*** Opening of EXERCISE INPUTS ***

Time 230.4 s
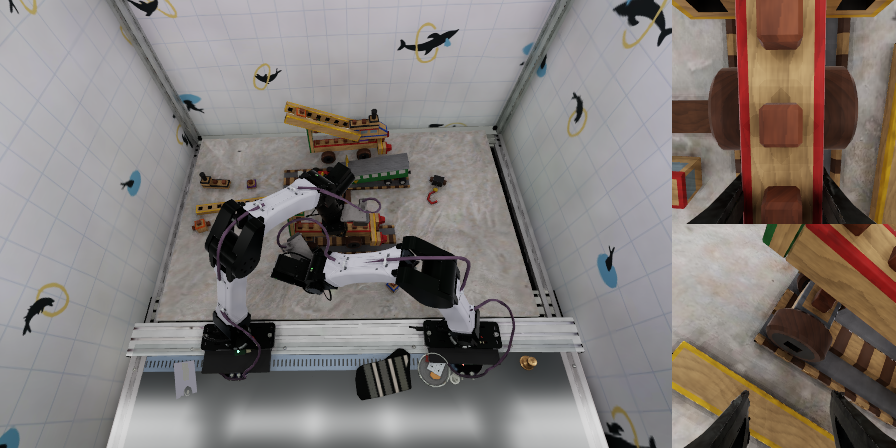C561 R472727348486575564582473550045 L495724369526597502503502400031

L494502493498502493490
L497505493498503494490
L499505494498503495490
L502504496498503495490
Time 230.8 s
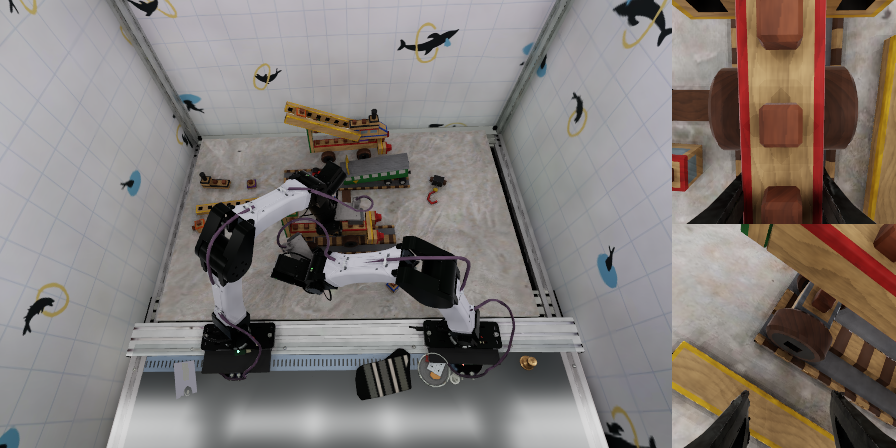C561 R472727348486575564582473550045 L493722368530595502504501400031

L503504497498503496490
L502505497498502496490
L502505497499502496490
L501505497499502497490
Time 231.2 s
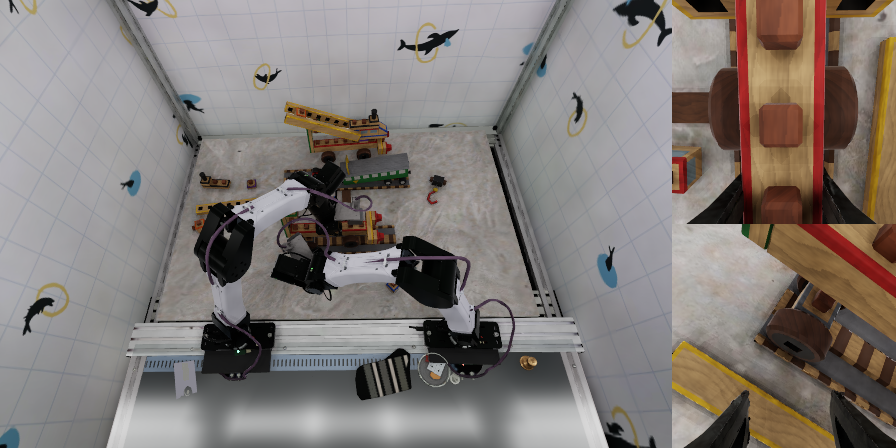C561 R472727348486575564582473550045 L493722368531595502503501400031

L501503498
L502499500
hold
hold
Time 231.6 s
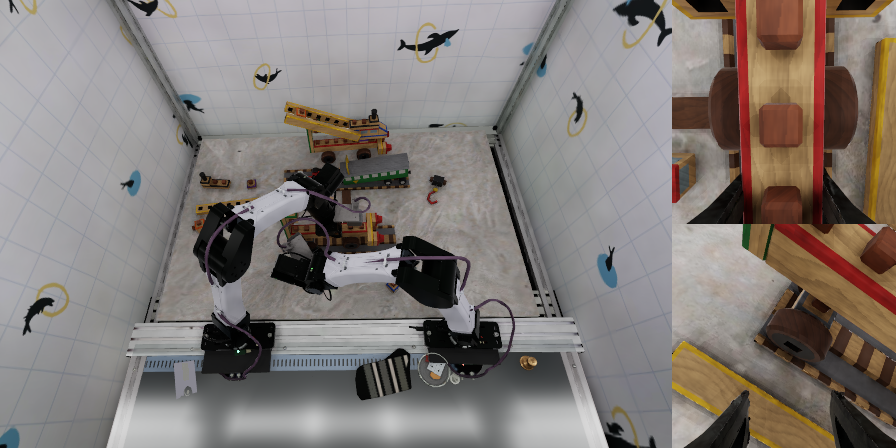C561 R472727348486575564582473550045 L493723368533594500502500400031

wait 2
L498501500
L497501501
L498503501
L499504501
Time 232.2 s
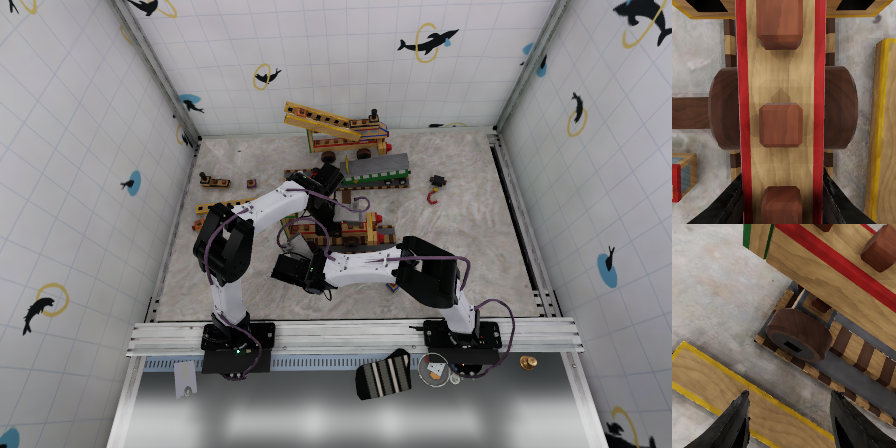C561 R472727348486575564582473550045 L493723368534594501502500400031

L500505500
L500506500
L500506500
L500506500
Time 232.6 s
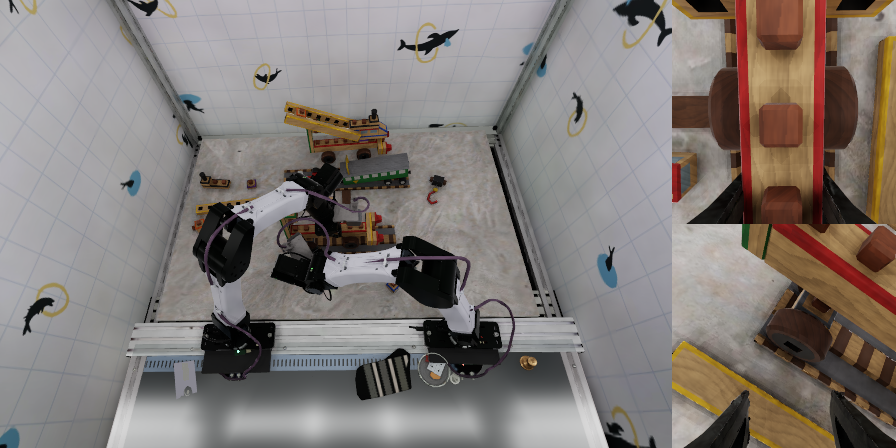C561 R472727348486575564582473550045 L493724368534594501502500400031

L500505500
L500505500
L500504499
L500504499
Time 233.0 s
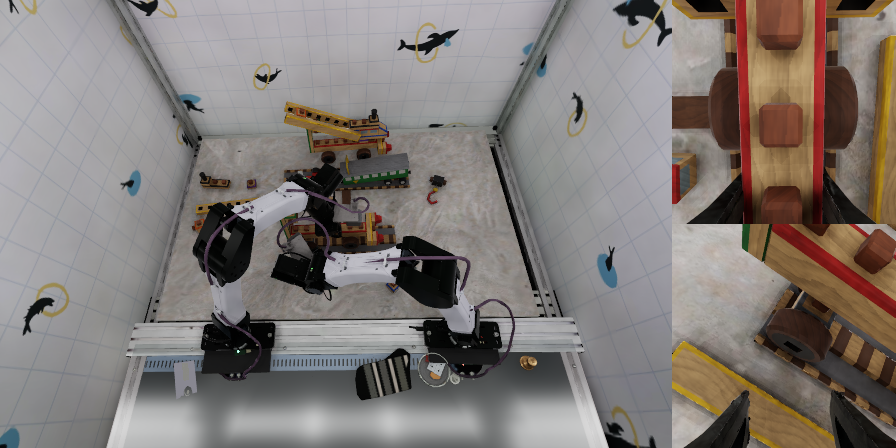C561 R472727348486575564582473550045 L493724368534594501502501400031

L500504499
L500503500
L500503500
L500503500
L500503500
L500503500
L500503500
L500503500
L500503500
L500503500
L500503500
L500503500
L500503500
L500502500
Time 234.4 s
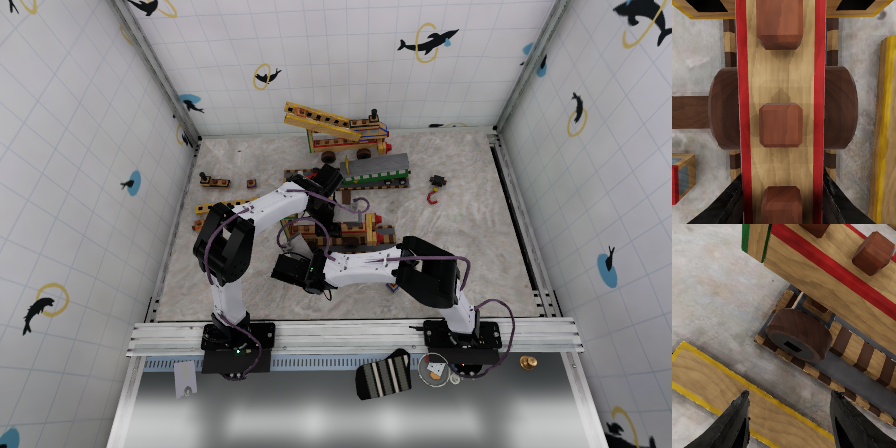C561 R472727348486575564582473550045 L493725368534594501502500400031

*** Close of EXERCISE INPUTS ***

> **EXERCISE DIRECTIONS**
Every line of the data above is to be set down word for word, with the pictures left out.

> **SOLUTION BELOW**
Time 230.4 s
C561 R472727348486575564582473550045 L495724369526597502503502400031

L494502493498502493490
L497505493498503494490
L499505494498503495490
L502504496498503495490
Time 230.8 s
C561 R472727348486575564582473550045 L493722368530595502504501400031

L503504497498503496490
L502505497498502496490
L502505497499502496490
L501505497499502497490
Time 231.2 s
C561 R472727348486575564582473550045 L493722368531595502503501400031

L501503498
L502499500
hold
hold
Time 231.6 s
C561 R472727348486575564582473550045 L493723368533594500502500400031

wait 2
L498501500
L497501501
L498503501
L499504501
Time 232.2 s
C561 R472727348486575564582473550045 L493723368534594501502500400031

L500505500
L500506500
L500506500
L500506500
Time 232.6 s
C561 R472727348486575564582473550045 L493724368534594501502500400031

L500505500
L500505500
L500504499
L500504499
Time 233.0 s
C561 R472727348486575564582473550045 L493724368534594501502501400031

L500504499
L500503500
L500503500
L500503500
L500503500
L500503500
L500503500
L500503500
L500503500
L500503500
L500503500
L500503500
L500503500
L500502500
Time 234.4 s
C561 R472727348486575564582473550045 L493725368534594501502500400031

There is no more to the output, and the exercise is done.